Solve the above quadratic equation:

Express the roots of a quadratic equation:

$x=\frac{-b\pm \sqrt{b^2-4ac}}{2a}$

Substitute d for x, 1 for a, 2.25 for b, and -0.5625 for c to find the roots of the Equation (4).

$\begin{array}{c}d=\frac{-\left(2.25\right)\pm \sqrt{{\left(2.25\right)}^2-4\left(1\right)\left(-0.5625\right)}}{2\left(1\right)}\\ =\frac{-2.25\pm \sqrt{5.0625+2.25}}{2}\\ =\frac{-2.25\pm 2.704}{2}\\ =\frac{-2.25+2.704}{2}\text{or}\frac{-2.25-2.704}{2}\end{array}$

$\begin{array}{c}=0.227\text{m}\text{or}-\text{2}\text{.4771}\text{m}\\ =0.227\left(\frac{1,000\text{ mm}}{1\text{ m}}\right)\text{or}-\text{2}\text{.4771}\text{m}\left(\frac{1,000\text{ mm}}{1\text{ m}}\right)\\ =227\text{ mm or }-2477.1\text{ mm}\end{array}$

Therefore, the distance d to maximize the frequency of oscillation when the rod is given a small initial displacement is $\underset{\_}{227\text{mm}}$.

To determine

The corresponding period $\left({\tau }_n\right)$ of oscillation.

Answer to Problem 19.50P

The corresponding period $\left({\tau }_n\right)$ of oscillation is $\underset{\_}{1.352\sec }$.

Explanation of Solution

Given information:

The mass $\left(m_C\right)$ of the collar is 1 kg.

The mass $\left(m_R\right)$ of the rod AB is 3 kg.

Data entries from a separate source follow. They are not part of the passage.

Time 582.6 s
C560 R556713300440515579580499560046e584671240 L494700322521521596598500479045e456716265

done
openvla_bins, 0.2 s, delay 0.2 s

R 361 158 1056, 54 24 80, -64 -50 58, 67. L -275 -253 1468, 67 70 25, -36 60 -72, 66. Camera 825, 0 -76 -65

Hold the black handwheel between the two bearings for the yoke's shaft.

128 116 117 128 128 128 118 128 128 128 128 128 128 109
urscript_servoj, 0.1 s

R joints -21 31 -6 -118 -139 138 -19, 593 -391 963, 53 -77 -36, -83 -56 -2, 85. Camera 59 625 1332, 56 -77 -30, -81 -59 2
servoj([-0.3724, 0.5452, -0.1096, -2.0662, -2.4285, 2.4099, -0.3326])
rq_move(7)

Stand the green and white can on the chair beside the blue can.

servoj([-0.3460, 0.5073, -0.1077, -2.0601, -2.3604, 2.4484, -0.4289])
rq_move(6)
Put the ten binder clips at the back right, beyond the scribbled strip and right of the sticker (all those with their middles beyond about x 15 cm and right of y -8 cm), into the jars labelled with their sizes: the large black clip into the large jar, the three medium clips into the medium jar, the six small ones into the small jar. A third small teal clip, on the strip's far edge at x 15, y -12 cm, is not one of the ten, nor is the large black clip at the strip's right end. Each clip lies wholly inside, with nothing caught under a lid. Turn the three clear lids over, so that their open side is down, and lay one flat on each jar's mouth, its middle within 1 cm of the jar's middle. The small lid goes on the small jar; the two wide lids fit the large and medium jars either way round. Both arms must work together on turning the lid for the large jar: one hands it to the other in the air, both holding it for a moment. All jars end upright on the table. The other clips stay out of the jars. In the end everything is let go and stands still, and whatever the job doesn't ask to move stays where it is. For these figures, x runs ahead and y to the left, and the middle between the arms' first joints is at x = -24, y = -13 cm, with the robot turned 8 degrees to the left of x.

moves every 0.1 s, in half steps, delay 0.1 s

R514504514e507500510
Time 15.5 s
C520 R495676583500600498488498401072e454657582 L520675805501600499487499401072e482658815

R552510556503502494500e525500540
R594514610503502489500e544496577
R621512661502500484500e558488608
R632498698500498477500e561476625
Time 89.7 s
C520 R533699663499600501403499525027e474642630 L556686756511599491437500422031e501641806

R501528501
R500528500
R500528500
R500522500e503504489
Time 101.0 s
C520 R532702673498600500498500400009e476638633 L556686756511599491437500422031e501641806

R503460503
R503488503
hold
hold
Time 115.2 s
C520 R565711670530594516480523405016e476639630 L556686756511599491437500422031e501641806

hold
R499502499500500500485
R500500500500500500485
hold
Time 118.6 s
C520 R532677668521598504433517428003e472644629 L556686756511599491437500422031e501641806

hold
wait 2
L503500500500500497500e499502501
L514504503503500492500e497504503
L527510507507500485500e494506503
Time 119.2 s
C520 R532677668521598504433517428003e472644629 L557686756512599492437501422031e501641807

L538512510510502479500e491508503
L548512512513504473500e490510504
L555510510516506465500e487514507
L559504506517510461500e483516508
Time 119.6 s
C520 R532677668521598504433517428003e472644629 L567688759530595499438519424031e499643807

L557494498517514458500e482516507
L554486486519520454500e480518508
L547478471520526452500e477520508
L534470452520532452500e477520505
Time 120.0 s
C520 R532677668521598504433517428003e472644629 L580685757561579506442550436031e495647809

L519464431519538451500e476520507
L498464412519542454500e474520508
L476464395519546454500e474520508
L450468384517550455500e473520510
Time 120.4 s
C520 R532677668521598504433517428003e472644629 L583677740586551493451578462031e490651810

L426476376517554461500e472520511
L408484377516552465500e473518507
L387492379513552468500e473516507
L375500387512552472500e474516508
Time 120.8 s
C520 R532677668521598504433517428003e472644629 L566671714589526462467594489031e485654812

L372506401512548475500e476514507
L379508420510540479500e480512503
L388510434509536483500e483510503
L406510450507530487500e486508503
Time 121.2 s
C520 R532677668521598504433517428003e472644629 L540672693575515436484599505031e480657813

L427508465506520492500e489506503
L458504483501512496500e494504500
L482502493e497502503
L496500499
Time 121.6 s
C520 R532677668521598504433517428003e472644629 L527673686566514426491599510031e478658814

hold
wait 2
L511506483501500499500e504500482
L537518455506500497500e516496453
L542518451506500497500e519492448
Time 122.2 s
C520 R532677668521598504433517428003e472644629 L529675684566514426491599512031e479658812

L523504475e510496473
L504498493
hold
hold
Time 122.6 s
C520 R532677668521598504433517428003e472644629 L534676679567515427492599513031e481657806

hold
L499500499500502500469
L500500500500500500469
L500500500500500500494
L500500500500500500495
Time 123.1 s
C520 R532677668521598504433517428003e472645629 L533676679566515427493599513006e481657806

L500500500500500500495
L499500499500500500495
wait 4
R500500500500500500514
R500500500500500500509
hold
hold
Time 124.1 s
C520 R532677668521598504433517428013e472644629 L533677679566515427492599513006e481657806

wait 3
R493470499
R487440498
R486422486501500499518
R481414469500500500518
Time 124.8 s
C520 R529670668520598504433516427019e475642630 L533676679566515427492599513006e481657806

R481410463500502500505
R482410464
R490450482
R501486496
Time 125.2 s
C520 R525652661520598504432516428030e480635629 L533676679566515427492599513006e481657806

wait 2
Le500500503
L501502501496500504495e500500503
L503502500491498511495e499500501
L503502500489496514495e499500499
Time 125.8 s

The length (L) of the rod AB is 750 mm.

The acceleration due to gravity (g) is $\text{9}\text{.81}{\text{m/s}}^{\text{2}}$.

Calculation:

Calculate the value of maximum natural circular frequency ${\omega }_n$:

Substitute 0.227 m for d in Equation (3)

$\begin{array}{l}{\omega }_n^2=\frac{9.81\left(1.125+d\right)}{0.5625+d^2}\\ {\omega }_n^2=\frac{9.81\left(1.125+\left(0.227\text{m}\right)\right)}{0.5625+{\left(0.227\text{m}\right)}^2}\\ {\omega }_n^2=\frac{13.26312}{0.614029}\\ {\omega }_n=\sqrt{21.6}\\ {\omega }_n=4.6476\text{rad}/\text{s}\end{array}$

Calculate the time period of oscillation $\left({\tau }_n\right)$ using the relation:

${\tau }_n=\frac{2\pi }{{\omega }_n}$

Substitute $4.6476\text{rad}/\text{s}$ for ${\omega }_n$.

$\begin{array}{c}{\tau }_n=\frac{2\pi }{4.6476\text{rad}/\text{s}}\\ =1.352\text{s}\end{array}$

Therefore, the corresponding period $\left({\tau }_n\right)$ of oscillation is $\underset{\_}{1.352\sec }$.